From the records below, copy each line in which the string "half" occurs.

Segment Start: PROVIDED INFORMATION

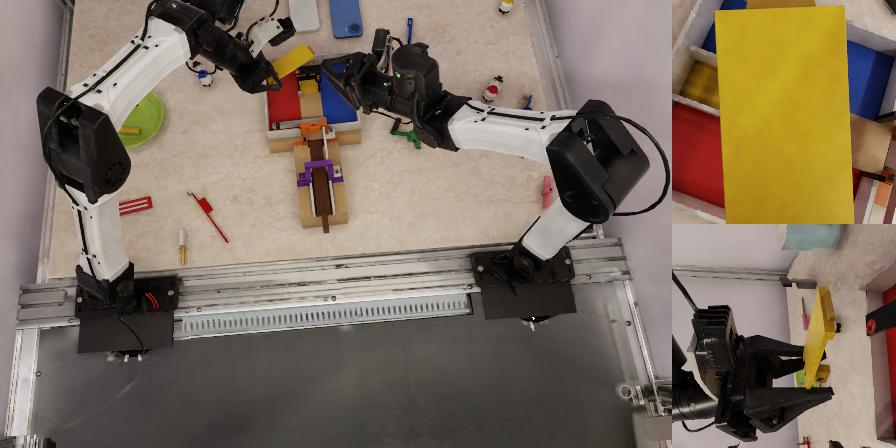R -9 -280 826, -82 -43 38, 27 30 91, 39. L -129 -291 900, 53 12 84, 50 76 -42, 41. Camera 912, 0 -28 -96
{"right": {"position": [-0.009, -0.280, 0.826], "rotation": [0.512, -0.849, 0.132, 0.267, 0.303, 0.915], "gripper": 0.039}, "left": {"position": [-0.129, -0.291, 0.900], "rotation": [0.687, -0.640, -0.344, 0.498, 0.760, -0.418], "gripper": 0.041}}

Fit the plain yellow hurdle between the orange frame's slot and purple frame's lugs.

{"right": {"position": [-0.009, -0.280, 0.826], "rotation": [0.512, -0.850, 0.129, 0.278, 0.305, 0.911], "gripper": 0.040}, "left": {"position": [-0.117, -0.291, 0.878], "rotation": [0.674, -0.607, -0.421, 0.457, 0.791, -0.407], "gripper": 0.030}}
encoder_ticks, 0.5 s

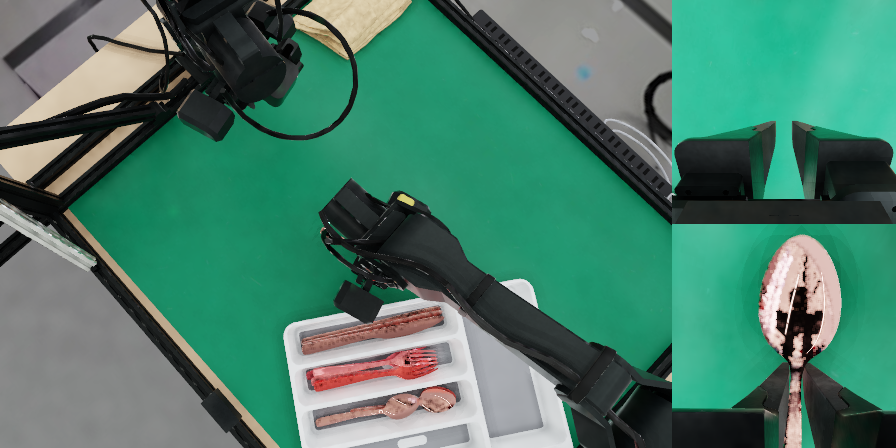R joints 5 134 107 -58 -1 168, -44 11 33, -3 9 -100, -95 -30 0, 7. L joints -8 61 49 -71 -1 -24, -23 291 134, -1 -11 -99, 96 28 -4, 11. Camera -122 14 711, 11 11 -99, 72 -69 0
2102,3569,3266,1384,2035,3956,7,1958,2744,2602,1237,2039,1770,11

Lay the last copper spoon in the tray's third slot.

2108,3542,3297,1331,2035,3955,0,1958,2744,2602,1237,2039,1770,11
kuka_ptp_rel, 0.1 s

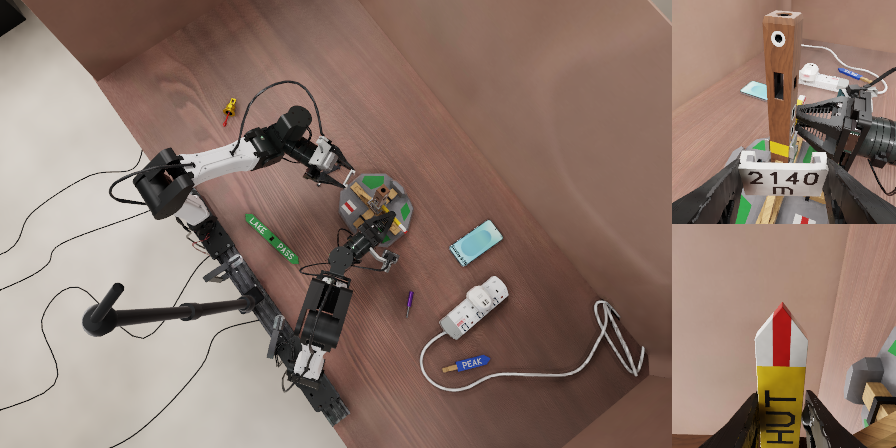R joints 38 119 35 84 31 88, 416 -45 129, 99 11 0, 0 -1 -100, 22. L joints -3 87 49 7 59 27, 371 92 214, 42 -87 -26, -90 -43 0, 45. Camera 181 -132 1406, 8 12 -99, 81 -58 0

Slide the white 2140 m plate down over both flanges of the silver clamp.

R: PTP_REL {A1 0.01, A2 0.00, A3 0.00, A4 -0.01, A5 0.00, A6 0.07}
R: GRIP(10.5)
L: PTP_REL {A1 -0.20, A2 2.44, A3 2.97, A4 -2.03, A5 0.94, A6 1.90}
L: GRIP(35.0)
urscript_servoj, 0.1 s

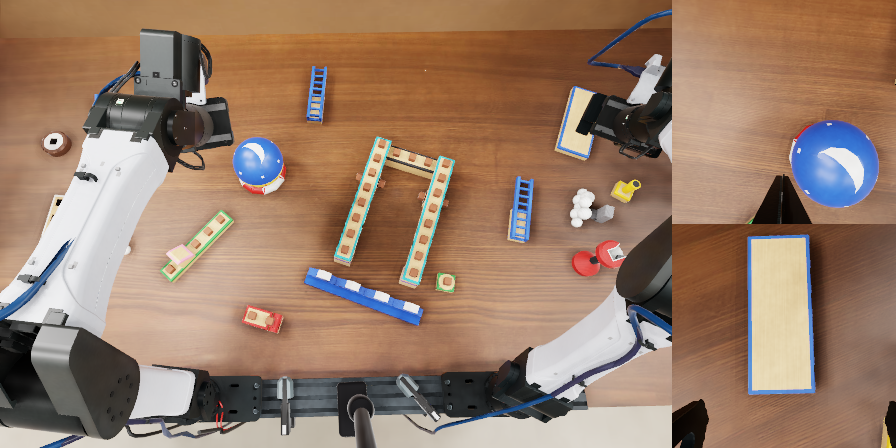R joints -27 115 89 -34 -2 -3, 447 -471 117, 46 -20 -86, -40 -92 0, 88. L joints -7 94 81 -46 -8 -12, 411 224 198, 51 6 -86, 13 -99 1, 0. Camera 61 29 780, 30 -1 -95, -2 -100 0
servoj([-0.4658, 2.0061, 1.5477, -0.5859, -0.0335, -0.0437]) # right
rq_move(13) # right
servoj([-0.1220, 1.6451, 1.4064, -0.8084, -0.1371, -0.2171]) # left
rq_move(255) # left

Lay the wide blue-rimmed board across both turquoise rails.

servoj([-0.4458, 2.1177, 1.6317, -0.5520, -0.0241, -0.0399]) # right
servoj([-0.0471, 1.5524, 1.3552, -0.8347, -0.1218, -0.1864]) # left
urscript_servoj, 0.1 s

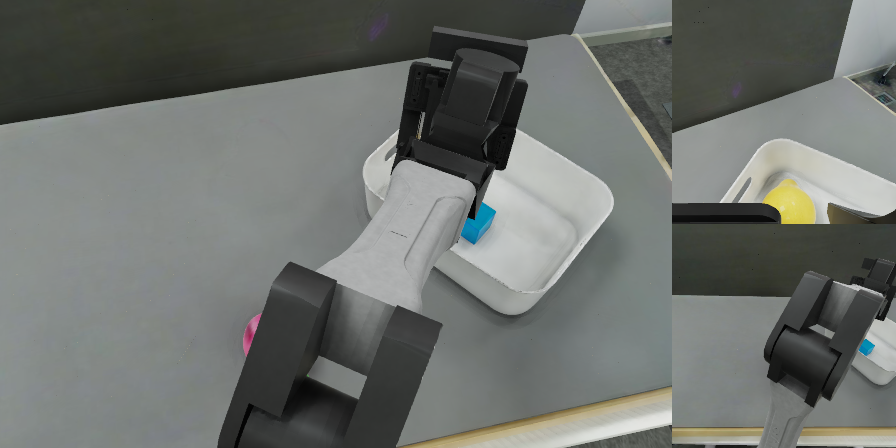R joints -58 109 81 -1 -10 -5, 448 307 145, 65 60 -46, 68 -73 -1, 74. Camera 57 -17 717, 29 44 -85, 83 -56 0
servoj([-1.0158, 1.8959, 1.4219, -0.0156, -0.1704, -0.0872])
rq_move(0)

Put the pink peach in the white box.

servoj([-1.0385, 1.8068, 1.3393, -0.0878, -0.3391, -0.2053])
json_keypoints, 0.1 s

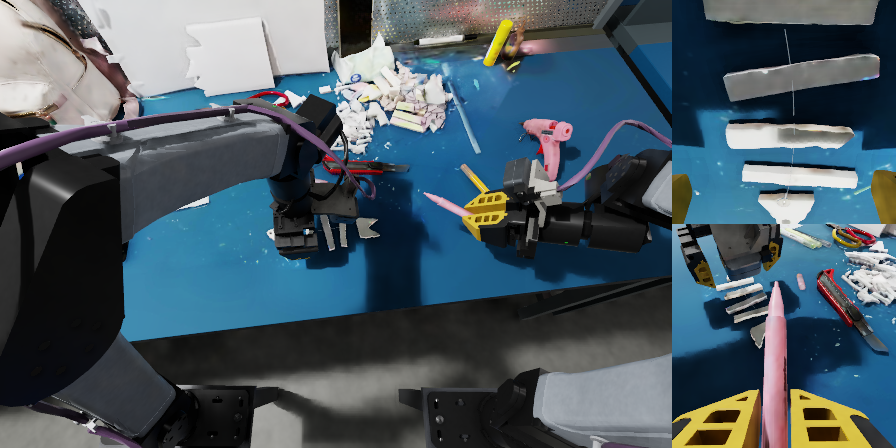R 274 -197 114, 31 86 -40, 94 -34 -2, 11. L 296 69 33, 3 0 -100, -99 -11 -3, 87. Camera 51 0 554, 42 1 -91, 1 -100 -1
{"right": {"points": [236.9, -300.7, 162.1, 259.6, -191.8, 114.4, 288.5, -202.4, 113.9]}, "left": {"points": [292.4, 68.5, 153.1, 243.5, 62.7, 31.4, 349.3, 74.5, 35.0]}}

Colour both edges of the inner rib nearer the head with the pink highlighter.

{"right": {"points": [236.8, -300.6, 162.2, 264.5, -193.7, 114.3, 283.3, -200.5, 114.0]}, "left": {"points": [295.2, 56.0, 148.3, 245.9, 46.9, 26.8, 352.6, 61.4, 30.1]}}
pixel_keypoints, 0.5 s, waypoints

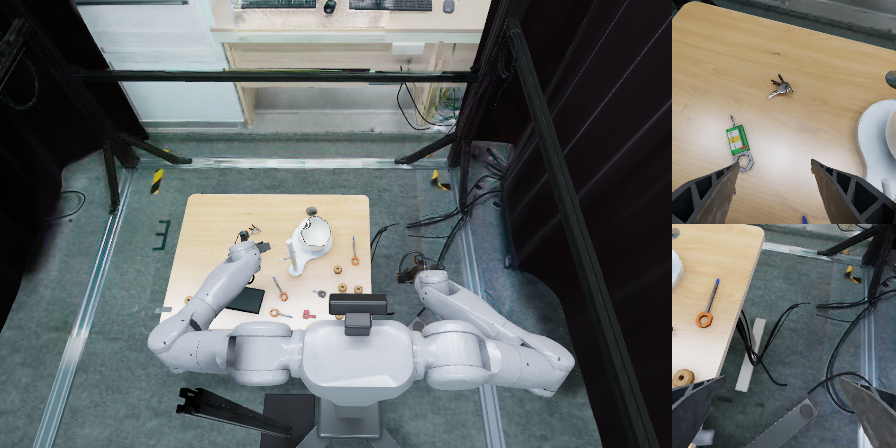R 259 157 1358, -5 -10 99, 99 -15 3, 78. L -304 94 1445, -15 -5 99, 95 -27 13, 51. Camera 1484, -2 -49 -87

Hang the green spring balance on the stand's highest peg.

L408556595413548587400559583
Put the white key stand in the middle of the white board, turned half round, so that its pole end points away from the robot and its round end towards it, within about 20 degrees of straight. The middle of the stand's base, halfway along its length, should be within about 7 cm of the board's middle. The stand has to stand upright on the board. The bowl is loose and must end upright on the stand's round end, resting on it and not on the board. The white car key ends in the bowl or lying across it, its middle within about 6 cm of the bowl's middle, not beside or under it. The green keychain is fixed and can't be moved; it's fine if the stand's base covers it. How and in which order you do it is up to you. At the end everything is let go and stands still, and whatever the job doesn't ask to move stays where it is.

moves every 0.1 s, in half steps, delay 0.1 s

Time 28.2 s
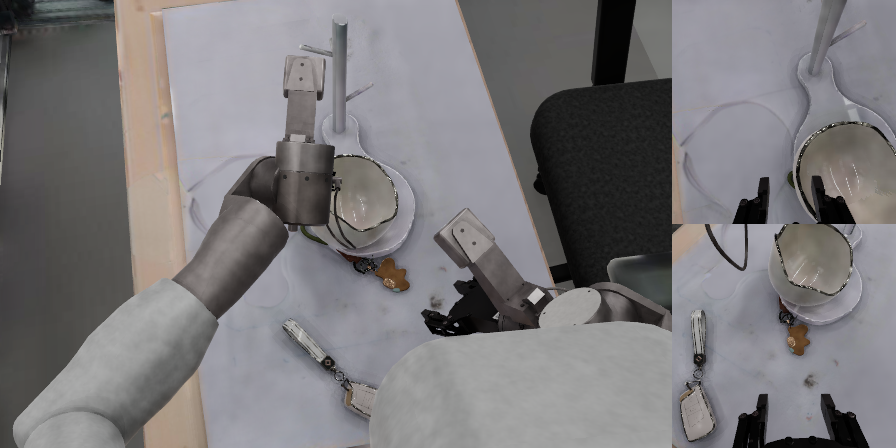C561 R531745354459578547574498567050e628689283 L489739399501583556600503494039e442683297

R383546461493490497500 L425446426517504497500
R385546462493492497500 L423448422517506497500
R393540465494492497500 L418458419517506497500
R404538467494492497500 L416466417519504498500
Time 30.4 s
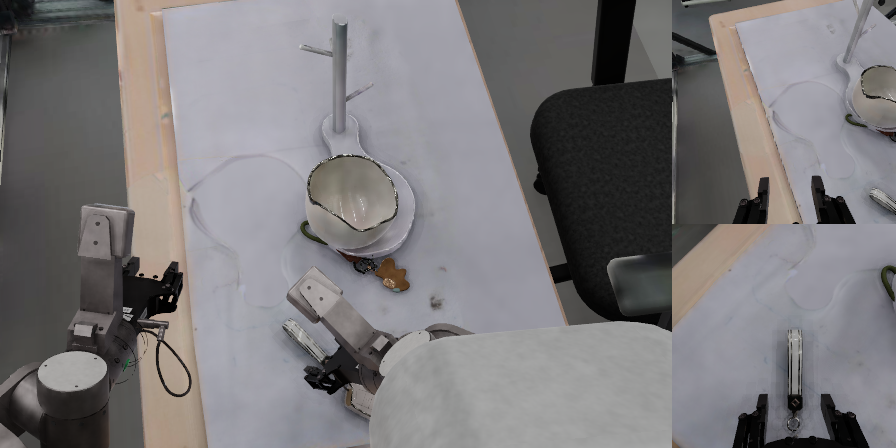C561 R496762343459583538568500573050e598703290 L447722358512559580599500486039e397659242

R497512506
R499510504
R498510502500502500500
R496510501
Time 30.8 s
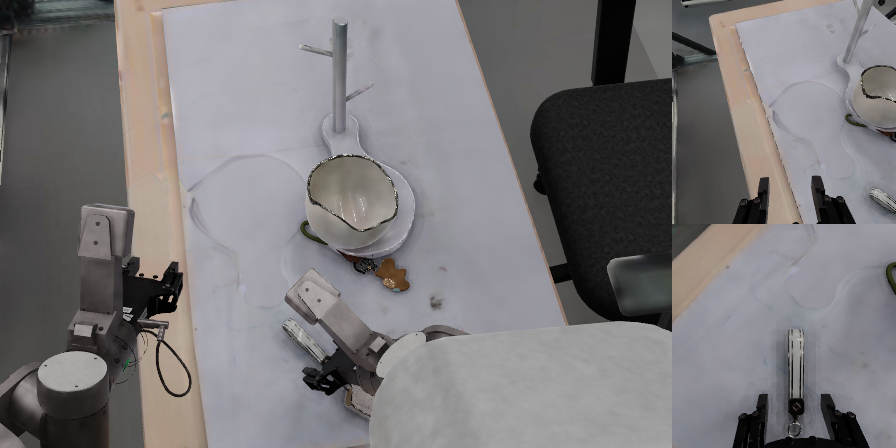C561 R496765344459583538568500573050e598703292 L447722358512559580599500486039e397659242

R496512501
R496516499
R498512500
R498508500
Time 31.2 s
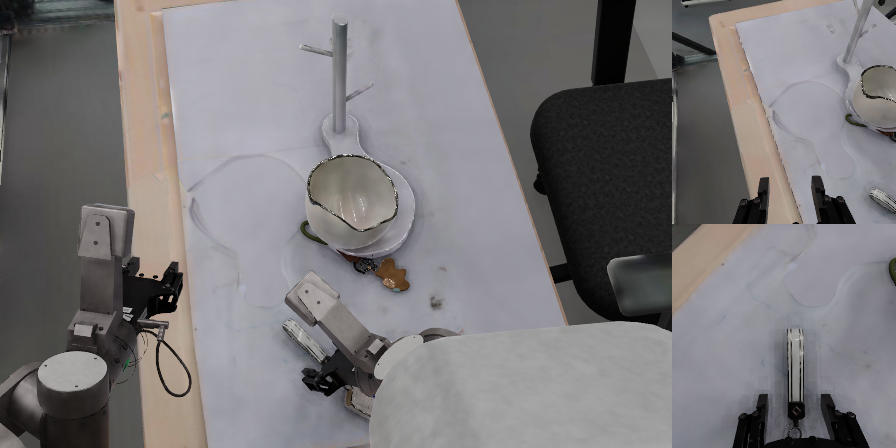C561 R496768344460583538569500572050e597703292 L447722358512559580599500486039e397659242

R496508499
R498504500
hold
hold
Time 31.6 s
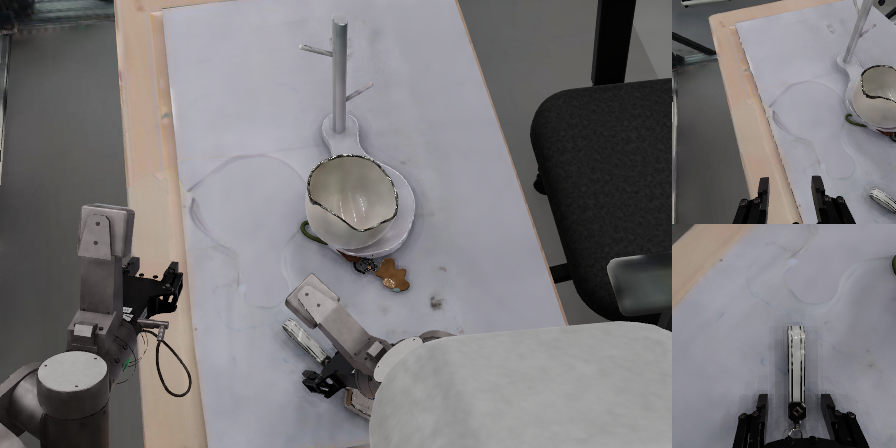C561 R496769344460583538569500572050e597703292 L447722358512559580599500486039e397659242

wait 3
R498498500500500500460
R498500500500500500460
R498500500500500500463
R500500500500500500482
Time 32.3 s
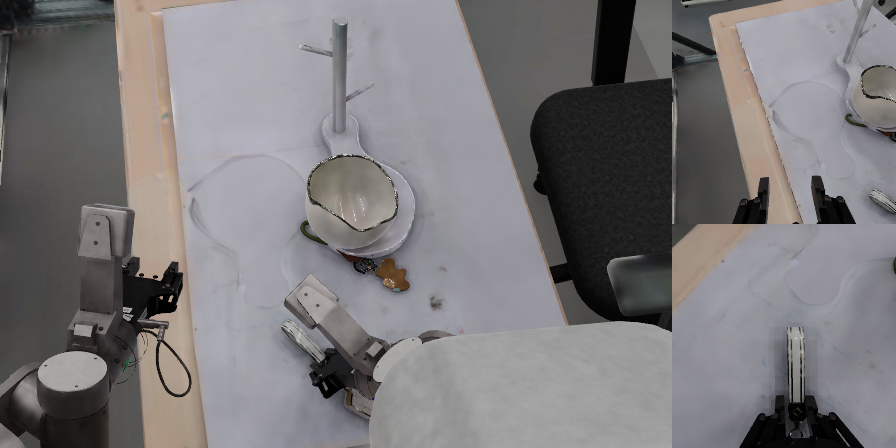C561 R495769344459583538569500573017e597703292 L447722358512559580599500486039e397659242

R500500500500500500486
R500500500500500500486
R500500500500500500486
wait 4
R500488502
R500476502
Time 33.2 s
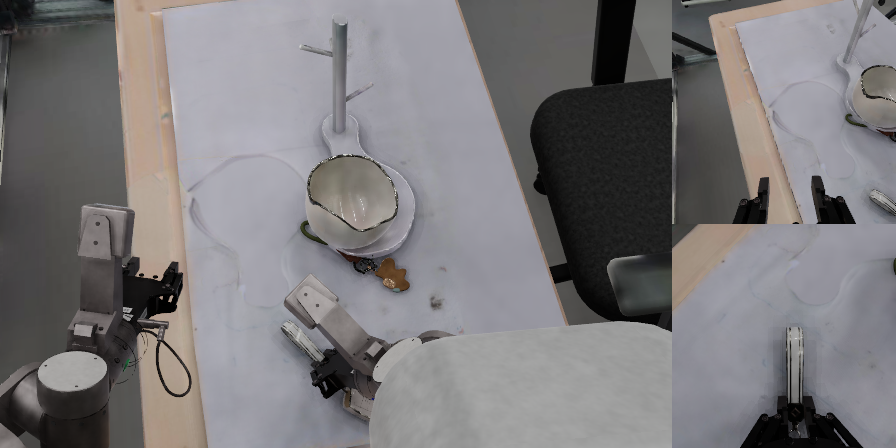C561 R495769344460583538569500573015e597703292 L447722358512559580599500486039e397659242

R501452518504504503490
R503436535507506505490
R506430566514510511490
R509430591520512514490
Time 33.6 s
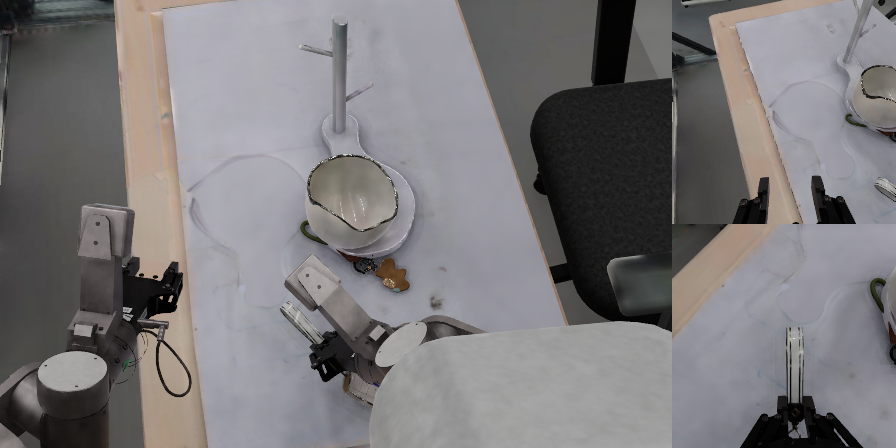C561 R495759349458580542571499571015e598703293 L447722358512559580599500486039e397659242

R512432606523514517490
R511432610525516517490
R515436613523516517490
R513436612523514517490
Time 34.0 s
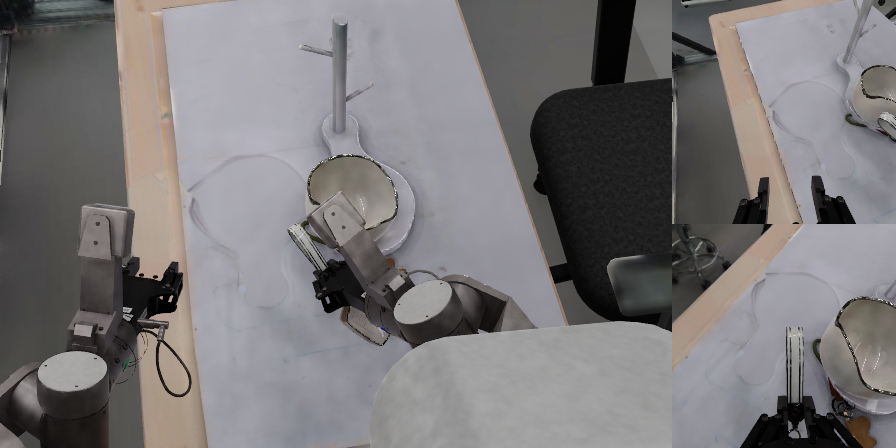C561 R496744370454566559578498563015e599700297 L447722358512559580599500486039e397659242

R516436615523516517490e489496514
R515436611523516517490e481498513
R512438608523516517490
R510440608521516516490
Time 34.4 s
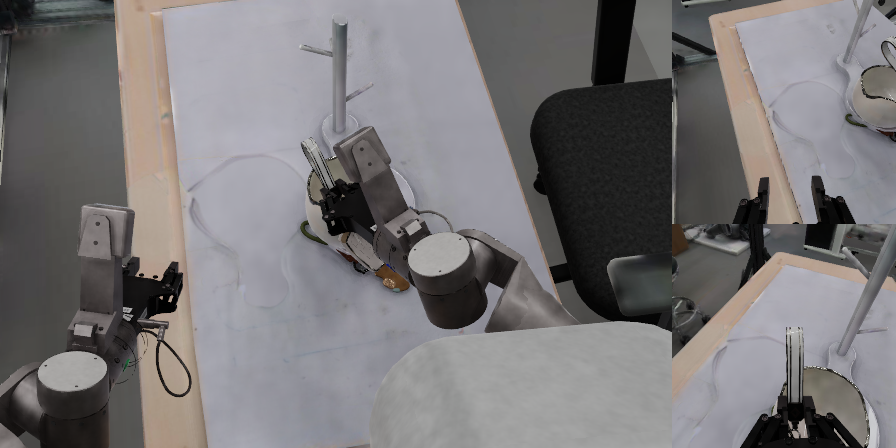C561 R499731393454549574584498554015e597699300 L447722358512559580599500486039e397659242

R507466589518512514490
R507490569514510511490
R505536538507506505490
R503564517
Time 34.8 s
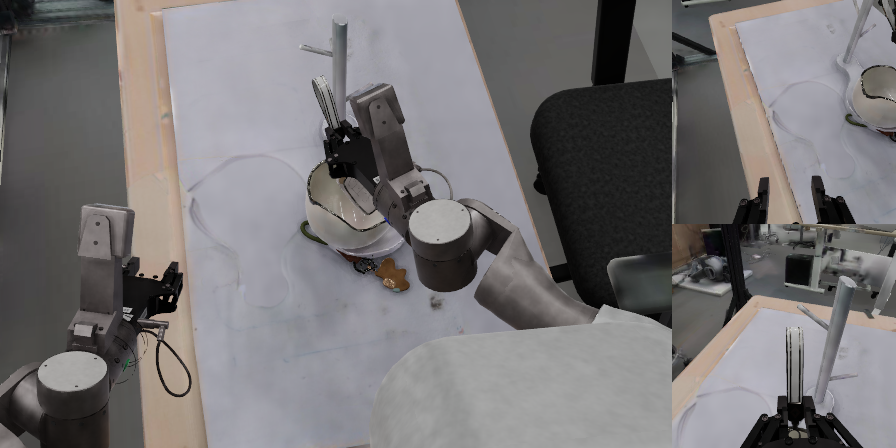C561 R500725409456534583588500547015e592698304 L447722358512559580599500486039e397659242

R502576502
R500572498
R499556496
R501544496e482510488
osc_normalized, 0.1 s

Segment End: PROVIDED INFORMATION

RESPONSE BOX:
Put the white key stand in the middle of the white board, turned half round, so that its pole end points away from the robot and its round end towards it, within about 20 degrees of straight. The middle of the stand's base, halfway along its length, should be within about 7 cm of the board's middle. The stand has to stand upright on the board. The bowl is loose and must end upright on the stand's round end, resting on it and not on the board. The white car key ends in the bowl or lying across it, its middle within about 6 cm of the bowl's middle, not beside or under it. The green keychain is fixed and can't be moved; it's fine if the stand's base covers it. How and in which order you do it is up to you. At the end everything is let go and stands still, and whatever the job doesn't ask to move stays where it is.
moves every 0.1 s, in half steps, delay 0.1 s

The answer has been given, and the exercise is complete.